I am a 20-year-old senior at Florida State University majoring in literature/media/culture and African American studies, and I will be graduating with my BA on April 29th. I plan on pursuing a masters and doctorates to become a professor and teach African American literature with the companionship of prominent albums from black artists. By challenging what media can be used for education, I fully believe that music is the mediator between different communities, and with a media that students are familiar with, they are bound to become intrigued and appreciative of this beautiful journey in American literary history.

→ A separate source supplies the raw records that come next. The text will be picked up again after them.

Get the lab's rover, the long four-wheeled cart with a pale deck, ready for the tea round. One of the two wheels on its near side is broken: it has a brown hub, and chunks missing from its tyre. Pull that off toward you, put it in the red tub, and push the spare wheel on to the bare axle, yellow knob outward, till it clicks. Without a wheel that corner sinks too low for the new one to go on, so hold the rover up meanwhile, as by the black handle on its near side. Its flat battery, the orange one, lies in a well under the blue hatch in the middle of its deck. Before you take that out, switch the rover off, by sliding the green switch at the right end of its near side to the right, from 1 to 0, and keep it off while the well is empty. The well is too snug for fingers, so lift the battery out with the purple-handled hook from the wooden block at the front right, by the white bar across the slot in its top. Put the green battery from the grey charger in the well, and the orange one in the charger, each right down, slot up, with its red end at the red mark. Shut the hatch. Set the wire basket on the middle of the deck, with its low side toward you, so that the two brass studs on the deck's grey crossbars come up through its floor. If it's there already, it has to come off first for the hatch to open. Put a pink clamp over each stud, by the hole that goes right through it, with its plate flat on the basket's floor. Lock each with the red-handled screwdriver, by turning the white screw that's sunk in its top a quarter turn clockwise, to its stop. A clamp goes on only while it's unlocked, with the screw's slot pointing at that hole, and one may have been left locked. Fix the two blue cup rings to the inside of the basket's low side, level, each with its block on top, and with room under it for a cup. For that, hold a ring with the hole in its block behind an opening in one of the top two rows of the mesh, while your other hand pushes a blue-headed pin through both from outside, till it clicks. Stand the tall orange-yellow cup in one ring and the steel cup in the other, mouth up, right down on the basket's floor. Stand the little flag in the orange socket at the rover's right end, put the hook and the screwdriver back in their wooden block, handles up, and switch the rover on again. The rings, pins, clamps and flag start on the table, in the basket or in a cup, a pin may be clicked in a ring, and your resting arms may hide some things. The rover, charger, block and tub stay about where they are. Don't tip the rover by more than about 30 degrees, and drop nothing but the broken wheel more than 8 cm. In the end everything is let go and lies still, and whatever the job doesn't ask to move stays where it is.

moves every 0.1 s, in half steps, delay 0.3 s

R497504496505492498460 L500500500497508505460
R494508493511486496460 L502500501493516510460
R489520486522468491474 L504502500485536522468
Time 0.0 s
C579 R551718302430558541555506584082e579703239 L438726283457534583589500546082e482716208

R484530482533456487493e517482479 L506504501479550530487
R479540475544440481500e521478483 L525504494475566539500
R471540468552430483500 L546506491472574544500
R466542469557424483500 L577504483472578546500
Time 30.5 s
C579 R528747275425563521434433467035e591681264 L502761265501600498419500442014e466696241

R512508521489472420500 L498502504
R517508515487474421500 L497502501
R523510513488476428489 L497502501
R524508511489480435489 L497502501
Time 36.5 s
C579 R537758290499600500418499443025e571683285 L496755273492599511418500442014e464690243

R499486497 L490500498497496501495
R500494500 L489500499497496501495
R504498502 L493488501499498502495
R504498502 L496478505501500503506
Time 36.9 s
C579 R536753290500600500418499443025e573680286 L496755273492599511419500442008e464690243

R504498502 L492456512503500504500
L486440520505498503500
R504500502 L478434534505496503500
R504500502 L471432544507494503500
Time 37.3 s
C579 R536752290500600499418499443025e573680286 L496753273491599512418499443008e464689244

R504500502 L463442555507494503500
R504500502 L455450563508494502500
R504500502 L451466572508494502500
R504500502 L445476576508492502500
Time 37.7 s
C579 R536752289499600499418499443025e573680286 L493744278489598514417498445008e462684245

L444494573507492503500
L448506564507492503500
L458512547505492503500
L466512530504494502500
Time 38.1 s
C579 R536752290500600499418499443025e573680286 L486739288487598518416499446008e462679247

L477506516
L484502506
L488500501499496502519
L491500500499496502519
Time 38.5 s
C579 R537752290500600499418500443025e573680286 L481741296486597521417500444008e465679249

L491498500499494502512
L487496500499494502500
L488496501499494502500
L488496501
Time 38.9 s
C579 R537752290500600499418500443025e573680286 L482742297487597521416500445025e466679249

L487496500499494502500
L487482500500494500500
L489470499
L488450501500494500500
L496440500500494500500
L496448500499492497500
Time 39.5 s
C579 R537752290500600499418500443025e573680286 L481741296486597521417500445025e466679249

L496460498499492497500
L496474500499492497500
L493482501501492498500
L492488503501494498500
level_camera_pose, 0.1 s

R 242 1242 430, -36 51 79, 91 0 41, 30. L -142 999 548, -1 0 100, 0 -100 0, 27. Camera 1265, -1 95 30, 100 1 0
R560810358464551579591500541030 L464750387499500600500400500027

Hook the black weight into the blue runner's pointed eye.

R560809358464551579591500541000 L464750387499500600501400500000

View the artist here: https://www.instagram.com/calebcsellers/

Alexa Senan
Since high school photography has been my means of self-expression and a way to cope with my environment. Throughout time,I have fallen in love with the pieces and the thought of myself being able to curate my own work into exhibitions. There is a passion for history and curation and integrating it into my art, as history is not exclusive to the written narrative, art can play an important role in narrating stories and events. My artistic style can best be described as a fantasy staged narrative. I create photographic scenes to reveal certain narratives and evoke emotion. My current body of work derives inspiration from my childhood, growing up in the south, and vintage nostalgia which is best exemplified in my last two pieces Fantasmas and Barbed. Growing up a child of divorce with the rest of my family being overseas, I always longed for family connection and became inspired by Victorian Post-Mortem photography, where families still have the ability to remain close even in the afterlife. In Fantasmas, early photographs of my deceased grandmother were projected onto a living model as an attempt to memorialize a loved one by posing the living with the dead. It is an exploration of the subject of the afterlife, and the longing for any family connection. The installation Barbed is a reflection of motherhood, particularly highlighting my own mother and my deceased abuela who have greatly shaped who I am. Although my pieces emanate from deeply personal experiences, they are a subject of open interpretation.

I am currently in my last semester at Florida State University studying Studio Art with a minor in Museum Studies. In the fall, I will be attending Hunter College in New York City earning my Master of Fine Arts in Interdisciplinary Studio Art.